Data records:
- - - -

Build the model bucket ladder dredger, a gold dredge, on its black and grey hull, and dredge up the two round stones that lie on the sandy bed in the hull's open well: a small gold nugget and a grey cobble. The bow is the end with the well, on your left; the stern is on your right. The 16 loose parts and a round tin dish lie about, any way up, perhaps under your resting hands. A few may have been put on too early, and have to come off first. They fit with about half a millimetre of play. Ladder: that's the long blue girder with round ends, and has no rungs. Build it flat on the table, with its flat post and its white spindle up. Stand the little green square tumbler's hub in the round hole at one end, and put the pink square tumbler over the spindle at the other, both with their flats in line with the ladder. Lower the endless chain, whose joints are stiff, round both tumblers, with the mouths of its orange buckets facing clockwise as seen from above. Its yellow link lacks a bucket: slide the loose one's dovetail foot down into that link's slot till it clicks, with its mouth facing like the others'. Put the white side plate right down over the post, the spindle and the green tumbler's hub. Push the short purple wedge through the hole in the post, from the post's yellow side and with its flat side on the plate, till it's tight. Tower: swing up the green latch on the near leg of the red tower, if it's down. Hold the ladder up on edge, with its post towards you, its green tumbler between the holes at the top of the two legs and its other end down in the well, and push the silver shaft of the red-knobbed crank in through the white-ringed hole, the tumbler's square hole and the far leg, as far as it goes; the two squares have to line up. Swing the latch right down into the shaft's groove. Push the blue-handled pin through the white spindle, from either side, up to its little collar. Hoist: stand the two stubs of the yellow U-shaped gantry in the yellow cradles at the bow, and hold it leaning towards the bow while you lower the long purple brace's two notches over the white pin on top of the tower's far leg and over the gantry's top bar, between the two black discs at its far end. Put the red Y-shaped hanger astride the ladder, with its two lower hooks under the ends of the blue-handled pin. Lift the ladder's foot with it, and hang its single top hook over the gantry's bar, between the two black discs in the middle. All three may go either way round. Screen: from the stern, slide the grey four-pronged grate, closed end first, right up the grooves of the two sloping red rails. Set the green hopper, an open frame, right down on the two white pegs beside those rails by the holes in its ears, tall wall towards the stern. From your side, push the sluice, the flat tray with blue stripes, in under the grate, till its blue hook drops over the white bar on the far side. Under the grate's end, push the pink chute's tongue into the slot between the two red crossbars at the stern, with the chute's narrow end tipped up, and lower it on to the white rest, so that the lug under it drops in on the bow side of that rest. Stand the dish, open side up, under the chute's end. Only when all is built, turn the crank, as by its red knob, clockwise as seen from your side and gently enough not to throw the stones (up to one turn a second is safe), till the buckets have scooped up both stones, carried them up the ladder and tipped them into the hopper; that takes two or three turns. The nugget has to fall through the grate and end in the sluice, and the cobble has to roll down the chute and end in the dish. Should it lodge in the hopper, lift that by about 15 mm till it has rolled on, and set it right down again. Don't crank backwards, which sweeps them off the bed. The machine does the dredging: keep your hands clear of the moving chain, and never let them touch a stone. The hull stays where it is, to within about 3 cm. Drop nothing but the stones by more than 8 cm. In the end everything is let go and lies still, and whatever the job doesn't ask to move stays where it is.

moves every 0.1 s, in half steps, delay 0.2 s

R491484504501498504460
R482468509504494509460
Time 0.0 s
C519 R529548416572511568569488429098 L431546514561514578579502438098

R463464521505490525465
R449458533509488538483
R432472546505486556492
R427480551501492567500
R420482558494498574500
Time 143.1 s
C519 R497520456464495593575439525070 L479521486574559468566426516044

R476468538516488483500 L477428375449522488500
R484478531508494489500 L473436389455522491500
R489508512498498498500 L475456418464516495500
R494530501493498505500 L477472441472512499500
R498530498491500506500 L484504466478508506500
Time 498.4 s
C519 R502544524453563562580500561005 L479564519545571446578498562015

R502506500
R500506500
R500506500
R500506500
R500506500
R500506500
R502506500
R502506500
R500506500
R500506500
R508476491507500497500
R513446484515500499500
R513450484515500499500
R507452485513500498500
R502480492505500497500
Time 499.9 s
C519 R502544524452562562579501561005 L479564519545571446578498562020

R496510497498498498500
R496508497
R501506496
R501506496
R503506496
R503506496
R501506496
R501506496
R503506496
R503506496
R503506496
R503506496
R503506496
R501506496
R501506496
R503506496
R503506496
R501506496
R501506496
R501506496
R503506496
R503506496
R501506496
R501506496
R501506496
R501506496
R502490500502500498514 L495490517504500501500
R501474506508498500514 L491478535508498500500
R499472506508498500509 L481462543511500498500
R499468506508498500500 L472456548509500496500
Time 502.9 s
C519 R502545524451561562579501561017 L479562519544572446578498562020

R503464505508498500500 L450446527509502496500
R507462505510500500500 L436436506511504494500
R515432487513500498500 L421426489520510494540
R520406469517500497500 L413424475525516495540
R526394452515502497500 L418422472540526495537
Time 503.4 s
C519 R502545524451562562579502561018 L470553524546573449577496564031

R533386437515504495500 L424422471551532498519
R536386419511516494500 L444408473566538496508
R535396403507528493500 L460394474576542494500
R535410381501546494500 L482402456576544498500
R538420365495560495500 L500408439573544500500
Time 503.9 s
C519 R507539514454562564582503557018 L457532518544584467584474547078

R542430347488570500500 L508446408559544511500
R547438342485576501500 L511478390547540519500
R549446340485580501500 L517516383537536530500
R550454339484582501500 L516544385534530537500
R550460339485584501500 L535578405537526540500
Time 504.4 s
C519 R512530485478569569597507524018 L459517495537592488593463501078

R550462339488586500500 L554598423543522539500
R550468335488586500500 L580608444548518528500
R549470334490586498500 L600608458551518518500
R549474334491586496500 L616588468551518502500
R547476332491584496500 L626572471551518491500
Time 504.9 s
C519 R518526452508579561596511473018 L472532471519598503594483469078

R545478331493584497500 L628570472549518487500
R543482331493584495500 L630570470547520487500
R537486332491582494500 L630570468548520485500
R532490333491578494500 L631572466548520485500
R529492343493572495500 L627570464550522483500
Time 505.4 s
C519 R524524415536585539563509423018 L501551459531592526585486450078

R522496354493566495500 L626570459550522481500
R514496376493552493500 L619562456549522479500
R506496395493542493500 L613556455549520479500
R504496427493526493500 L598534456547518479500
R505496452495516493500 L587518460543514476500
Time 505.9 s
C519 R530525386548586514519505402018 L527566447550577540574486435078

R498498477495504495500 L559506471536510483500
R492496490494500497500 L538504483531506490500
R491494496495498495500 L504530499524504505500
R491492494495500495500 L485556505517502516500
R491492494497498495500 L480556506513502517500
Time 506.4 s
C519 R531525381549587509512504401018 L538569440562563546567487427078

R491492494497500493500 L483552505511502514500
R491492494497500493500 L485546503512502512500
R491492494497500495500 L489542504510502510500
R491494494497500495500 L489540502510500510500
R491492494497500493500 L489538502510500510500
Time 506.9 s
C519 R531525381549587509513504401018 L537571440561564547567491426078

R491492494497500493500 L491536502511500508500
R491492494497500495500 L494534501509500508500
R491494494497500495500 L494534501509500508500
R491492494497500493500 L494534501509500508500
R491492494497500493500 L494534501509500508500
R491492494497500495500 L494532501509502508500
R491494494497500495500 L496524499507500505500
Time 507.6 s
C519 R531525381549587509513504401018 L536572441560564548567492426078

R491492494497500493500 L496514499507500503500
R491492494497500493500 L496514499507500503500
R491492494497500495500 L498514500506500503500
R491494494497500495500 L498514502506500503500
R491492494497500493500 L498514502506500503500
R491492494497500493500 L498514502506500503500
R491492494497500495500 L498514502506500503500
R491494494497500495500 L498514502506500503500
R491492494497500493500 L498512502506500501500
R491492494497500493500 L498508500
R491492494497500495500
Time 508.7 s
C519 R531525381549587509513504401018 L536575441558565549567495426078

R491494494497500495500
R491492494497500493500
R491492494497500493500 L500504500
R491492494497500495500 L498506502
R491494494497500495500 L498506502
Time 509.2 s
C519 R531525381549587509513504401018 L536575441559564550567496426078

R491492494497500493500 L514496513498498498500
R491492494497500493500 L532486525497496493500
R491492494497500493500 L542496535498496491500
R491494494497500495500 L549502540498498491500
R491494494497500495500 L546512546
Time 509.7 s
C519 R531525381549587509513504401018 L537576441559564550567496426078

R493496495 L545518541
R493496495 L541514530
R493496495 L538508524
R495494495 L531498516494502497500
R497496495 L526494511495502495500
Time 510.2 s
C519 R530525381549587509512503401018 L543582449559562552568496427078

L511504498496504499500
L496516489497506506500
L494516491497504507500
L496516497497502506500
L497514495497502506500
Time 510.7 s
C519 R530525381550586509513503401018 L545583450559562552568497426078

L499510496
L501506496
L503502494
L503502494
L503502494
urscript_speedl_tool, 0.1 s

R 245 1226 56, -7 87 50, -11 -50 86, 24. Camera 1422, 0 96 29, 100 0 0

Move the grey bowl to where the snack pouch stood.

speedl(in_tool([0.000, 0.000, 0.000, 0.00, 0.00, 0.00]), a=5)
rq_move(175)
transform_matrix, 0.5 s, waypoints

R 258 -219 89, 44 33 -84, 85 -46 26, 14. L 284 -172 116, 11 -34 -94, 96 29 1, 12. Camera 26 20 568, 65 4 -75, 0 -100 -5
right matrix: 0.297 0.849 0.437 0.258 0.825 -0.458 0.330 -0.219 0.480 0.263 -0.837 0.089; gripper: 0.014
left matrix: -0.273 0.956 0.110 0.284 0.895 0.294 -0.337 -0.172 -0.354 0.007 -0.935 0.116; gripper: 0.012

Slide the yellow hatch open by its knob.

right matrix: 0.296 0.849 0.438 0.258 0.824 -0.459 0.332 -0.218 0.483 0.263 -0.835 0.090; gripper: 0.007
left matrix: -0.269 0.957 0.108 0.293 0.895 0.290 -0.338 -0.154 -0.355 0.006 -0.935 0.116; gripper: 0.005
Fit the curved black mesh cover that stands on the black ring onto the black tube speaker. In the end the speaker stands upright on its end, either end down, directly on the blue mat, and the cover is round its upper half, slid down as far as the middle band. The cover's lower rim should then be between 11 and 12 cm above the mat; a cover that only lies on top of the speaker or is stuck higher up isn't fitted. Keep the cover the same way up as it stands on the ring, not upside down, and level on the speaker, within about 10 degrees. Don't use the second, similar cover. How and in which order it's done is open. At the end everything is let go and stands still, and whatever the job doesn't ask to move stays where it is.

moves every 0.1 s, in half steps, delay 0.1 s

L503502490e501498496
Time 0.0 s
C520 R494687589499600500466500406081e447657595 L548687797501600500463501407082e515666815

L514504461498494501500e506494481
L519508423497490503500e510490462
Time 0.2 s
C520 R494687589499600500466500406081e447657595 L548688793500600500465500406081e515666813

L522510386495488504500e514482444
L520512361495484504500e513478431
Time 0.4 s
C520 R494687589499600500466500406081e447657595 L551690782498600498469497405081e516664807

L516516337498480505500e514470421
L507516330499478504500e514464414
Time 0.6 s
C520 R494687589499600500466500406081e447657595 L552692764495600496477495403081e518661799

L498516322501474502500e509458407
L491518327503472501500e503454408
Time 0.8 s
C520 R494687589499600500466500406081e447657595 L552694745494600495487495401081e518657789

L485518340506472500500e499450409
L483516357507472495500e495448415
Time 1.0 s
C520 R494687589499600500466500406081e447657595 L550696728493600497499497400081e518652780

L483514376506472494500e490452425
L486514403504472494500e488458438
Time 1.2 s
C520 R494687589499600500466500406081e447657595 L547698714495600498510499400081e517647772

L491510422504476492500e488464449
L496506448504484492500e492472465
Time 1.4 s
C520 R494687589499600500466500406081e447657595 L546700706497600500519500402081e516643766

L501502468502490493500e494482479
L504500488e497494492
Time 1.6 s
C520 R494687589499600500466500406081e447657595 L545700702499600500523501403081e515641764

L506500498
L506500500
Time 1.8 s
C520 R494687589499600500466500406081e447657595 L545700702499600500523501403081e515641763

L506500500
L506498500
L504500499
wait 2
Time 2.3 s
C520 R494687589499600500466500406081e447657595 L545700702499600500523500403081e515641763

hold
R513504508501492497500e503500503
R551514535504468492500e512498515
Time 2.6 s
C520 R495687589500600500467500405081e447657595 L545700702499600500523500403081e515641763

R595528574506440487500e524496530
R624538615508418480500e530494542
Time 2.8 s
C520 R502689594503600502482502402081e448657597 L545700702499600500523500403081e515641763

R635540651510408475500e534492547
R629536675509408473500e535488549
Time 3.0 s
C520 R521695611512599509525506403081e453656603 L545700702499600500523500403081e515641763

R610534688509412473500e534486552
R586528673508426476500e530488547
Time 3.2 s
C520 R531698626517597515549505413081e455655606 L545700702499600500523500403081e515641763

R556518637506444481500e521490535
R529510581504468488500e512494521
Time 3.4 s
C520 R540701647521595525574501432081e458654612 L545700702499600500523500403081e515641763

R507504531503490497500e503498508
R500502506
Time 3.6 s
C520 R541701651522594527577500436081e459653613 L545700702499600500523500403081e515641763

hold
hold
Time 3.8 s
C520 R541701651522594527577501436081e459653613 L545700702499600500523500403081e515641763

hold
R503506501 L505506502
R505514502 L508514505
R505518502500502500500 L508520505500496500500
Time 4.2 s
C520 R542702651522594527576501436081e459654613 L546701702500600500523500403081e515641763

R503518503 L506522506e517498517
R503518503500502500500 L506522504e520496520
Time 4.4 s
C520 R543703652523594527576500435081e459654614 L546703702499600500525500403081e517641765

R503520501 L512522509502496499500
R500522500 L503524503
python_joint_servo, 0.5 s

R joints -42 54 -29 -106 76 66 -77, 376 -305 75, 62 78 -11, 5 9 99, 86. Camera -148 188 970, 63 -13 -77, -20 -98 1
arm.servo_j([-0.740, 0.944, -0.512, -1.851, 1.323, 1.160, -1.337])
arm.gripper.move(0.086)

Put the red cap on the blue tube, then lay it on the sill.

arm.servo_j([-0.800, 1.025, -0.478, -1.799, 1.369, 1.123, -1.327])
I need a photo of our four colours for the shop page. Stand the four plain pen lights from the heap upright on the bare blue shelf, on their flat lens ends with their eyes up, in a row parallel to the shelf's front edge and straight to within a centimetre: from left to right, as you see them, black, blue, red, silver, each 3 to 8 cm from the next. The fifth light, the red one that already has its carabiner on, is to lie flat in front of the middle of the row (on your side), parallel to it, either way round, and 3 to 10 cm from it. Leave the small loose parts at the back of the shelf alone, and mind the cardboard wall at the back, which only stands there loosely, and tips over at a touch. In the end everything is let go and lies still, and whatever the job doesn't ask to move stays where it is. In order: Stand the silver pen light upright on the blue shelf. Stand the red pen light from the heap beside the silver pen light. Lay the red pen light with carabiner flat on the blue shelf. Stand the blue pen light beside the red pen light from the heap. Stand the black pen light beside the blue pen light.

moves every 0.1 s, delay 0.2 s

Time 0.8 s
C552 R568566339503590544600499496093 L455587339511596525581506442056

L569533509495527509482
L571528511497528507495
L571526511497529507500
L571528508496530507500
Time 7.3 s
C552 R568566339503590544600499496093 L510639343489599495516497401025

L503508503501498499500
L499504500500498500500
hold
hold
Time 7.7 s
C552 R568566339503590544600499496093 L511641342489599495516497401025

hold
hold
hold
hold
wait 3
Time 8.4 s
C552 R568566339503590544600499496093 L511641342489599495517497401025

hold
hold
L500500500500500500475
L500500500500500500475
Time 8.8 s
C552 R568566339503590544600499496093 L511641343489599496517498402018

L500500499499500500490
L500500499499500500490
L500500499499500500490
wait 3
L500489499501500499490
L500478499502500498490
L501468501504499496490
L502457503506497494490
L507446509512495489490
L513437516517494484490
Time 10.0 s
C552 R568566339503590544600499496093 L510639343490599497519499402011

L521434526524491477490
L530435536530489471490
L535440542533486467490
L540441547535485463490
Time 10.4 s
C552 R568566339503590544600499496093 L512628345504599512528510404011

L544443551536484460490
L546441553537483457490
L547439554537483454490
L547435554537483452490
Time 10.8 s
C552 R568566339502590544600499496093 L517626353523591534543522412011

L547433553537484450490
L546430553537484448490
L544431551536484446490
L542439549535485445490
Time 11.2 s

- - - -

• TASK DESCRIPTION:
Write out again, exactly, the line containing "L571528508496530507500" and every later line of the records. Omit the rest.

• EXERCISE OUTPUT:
L571528508496530507500
Time 7.3 s
C552 R568566339503590544600499496093 L510639343489599495516497401025

L503508503501498499500
L499504500500498500500
hold
hold
Time 7.7 s
C552 R568566339503590544600499496093 L511641342489599495516497401025

hold
hold
hold
hold
wait 3
Time 8.4 s
C552 R568566339503590544600499496093 L511641342489599495517497401025

hold
hold
L500500500500500500475
L500500500500500500475
Time 8.8 s
C552 R568566339503590544600499496093 L511641343489599496517498402018

L500500499499500500490
L500500499499500500490
L500500499499500500490
wait 3
L500489499501500499490
L500478499502500498490
L501468501504499496490
L502457503506497494490
L507446509512495489490
L513437516517494484490
Time 10.0 s
C552 R568566339503590544600499496093 L510639343490599497519499402011

L521434526524491477490
L530435536530489471490
L535440542533486467490
L540441547535485463490
Time 10.4 s
C552 R568566339503590544600499496093 L512628345504599512528510404011

L544443551536484460490
L546441553537483457490
L547439554537483454490
L547435554537483452490
Time 10.8 s
C552 R568566339502590544600499496093 L517626353523591534543522412011

L547433553537484450490
L546430553537484448490
L544431551536484446490
L542439549535485445490
Time 11.2 s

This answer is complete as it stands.